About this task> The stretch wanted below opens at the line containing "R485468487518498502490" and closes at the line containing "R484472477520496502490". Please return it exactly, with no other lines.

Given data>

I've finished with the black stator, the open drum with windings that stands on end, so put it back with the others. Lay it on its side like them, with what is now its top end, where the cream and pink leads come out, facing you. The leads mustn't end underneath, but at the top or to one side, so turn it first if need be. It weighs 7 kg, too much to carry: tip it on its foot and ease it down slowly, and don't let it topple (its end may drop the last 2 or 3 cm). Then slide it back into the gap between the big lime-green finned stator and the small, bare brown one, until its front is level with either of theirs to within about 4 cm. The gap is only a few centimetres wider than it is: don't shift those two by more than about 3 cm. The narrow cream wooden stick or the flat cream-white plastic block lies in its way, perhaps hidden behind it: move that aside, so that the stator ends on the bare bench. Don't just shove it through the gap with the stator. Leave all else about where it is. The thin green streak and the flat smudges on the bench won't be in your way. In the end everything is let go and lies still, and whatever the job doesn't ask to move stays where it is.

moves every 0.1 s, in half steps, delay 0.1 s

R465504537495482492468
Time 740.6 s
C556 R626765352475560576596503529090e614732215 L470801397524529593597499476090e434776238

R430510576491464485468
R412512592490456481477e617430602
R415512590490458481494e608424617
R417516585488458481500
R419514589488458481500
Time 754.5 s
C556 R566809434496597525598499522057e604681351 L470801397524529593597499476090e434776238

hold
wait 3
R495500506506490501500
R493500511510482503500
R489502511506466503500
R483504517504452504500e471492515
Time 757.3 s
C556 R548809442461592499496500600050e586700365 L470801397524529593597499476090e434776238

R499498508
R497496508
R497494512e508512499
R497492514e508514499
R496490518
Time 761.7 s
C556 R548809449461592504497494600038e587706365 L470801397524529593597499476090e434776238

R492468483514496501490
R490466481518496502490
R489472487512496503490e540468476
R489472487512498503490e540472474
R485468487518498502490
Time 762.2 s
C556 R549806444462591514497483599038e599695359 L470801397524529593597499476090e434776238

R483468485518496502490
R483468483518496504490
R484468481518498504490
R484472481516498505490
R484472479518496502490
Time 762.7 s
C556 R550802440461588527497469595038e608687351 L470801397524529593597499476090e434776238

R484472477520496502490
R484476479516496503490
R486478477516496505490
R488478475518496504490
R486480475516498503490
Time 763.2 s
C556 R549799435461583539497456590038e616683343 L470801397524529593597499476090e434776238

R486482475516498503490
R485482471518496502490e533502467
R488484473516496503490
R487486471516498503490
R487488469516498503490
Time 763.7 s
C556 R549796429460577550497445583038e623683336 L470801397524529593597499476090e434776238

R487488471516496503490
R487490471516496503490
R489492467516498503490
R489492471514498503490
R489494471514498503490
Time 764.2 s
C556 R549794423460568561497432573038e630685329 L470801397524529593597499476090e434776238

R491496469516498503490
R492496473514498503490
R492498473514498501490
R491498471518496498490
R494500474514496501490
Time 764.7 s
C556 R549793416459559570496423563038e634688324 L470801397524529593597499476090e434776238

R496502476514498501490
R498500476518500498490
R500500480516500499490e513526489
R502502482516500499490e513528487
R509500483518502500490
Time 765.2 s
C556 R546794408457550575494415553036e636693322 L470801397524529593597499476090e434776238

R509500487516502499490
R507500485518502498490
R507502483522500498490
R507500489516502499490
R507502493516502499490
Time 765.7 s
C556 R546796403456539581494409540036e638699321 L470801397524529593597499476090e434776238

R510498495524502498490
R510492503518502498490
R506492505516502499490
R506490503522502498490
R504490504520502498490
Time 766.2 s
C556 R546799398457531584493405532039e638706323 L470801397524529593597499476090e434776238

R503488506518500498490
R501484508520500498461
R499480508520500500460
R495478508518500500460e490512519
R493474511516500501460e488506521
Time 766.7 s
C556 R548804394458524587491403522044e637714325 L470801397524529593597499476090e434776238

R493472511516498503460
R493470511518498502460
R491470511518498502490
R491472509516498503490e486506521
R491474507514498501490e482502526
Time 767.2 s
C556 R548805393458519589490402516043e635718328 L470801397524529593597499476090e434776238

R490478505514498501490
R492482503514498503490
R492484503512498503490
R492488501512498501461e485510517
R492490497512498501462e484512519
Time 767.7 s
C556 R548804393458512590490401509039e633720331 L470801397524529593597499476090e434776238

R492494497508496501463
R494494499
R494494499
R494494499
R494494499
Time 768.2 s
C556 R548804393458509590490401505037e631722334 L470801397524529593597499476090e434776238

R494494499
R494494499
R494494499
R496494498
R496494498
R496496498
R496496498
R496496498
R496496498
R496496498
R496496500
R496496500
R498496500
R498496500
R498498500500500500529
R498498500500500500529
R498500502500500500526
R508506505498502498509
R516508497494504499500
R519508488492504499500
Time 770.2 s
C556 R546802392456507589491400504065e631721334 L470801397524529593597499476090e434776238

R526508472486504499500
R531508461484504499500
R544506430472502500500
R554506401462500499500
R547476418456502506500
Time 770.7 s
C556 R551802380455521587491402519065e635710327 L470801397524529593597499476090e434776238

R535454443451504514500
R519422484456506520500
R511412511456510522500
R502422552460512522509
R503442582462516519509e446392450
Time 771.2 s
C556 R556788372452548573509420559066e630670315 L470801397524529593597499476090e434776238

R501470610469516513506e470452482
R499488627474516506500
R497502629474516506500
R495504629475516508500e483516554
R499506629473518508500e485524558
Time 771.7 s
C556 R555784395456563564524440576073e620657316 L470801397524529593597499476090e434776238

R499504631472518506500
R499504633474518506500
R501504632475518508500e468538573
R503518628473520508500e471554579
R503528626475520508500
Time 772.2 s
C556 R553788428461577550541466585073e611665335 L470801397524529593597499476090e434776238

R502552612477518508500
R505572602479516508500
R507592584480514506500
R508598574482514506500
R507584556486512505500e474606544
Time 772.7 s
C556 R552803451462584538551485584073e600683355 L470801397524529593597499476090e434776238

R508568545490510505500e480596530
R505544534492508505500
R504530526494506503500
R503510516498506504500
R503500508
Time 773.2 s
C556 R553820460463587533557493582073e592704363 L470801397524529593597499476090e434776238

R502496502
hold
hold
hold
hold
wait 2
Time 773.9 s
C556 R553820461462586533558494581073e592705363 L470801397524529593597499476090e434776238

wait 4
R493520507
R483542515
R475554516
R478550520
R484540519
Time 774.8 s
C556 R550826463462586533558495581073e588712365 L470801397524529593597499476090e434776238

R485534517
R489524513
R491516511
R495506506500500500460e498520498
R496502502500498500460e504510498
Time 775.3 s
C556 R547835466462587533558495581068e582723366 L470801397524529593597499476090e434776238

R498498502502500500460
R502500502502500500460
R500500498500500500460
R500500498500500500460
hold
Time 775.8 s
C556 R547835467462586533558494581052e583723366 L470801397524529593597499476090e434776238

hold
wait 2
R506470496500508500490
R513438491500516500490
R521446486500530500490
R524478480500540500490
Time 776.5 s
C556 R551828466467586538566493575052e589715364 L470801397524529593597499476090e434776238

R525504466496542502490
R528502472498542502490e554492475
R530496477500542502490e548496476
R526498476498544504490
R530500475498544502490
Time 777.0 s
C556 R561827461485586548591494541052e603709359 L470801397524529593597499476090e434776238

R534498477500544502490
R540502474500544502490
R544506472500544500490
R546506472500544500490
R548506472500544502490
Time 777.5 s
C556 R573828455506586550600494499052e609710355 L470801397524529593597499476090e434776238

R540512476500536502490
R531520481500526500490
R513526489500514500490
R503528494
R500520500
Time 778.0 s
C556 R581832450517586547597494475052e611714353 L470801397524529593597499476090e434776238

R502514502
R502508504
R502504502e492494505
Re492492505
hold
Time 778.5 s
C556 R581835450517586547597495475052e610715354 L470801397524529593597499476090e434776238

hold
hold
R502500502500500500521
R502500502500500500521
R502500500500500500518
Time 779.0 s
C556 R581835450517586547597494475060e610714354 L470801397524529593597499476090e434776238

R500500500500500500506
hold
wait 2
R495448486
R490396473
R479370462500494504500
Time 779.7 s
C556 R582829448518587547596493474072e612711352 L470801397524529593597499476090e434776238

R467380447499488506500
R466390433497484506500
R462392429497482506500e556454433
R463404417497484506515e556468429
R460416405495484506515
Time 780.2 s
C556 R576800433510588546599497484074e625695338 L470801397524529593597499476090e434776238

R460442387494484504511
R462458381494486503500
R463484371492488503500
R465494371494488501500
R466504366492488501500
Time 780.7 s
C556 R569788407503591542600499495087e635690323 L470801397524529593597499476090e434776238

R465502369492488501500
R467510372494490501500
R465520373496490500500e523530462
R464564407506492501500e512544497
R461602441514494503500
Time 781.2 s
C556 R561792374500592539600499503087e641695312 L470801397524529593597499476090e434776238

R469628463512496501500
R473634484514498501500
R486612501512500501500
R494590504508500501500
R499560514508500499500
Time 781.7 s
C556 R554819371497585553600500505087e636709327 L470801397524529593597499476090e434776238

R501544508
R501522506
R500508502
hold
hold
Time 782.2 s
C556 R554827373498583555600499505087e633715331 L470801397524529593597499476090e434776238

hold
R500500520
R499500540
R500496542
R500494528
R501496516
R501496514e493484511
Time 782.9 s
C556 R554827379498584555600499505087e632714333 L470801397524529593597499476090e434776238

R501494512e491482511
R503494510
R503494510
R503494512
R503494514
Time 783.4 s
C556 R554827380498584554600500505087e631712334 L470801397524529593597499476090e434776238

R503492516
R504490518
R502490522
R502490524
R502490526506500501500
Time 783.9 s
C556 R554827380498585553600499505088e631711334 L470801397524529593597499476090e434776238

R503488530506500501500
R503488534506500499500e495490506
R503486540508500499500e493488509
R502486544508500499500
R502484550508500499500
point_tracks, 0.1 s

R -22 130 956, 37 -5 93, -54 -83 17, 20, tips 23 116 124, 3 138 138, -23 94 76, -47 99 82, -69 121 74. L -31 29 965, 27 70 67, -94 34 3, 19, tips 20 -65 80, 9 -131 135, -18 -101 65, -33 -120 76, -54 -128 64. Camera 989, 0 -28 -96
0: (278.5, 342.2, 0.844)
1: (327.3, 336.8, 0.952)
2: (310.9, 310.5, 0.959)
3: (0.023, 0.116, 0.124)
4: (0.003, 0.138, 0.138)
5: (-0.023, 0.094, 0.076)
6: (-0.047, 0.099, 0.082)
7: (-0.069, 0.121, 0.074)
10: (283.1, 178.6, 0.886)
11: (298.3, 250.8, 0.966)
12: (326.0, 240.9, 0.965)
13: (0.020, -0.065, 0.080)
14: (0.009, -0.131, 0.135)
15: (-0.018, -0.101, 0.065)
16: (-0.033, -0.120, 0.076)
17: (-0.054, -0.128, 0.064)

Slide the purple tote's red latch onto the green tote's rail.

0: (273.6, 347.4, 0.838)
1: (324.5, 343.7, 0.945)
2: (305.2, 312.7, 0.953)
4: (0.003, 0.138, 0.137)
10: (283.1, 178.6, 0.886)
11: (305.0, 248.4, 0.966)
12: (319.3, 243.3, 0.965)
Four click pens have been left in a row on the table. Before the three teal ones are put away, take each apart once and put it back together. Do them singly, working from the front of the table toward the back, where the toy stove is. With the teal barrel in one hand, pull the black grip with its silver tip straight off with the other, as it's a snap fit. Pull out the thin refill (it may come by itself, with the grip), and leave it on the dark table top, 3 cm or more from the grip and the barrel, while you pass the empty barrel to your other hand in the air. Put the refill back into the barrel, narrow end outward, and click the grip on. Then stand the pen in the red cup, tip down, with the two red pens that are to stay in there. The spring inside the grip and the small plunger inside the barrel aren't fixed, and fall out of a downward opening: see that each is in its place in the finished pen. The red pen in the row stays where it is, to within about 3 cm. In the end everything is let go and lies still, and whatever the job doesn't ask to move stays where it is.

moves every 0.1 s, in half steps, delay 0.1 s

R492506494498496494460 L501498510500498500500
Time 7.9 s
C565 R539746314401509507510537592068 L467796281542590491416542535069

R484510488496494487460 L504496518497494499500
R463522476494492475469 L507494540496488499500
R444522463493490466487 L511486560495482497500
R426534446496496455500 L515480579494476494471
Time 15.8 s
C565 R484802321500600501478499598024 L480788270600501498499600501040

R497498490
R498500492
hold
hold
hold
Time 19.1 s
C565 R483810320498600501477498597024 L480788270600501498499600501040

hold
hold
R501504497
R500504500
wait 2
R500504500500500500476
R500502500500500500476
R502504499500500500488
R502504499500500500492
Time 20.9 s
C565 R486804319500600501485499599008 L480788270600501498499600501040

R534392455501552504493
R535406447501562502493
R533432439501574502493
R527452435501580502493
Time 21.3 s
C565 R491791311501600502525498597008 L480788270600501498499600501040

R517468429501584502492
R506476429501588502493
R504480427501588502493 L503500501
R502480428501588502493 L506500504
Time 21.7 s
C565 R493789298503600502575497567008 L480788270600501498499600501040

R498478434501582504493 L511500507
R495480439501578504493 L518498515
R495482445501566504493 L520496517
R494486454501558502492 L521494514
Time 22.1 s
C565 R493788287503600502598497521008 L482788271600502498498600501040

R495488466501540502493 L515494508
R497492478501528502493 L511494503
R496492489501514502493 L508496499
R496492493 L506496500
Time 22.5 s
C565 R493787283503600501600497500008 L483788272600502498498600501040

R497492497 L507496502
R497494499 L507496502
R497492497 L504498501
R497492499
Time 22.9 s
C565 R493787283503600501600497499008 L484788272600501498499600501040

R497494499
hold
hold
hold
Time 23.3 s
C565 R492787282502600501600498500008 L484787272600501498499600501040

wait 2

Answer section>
R485468487518498502490
Time 762.2 s
C556 R549806444462591514497483599038e599695359 L470801397524529593597499476090e434776238

R483468485518496502490
R483468483518496504490
R484468481518498504490
R484472481516498505490
R484472479518496502490
Time 762.7 s
C556 R550802440461588527497469595038e608687351 L470801397524529593597499476090e434776238

R484472477520496502490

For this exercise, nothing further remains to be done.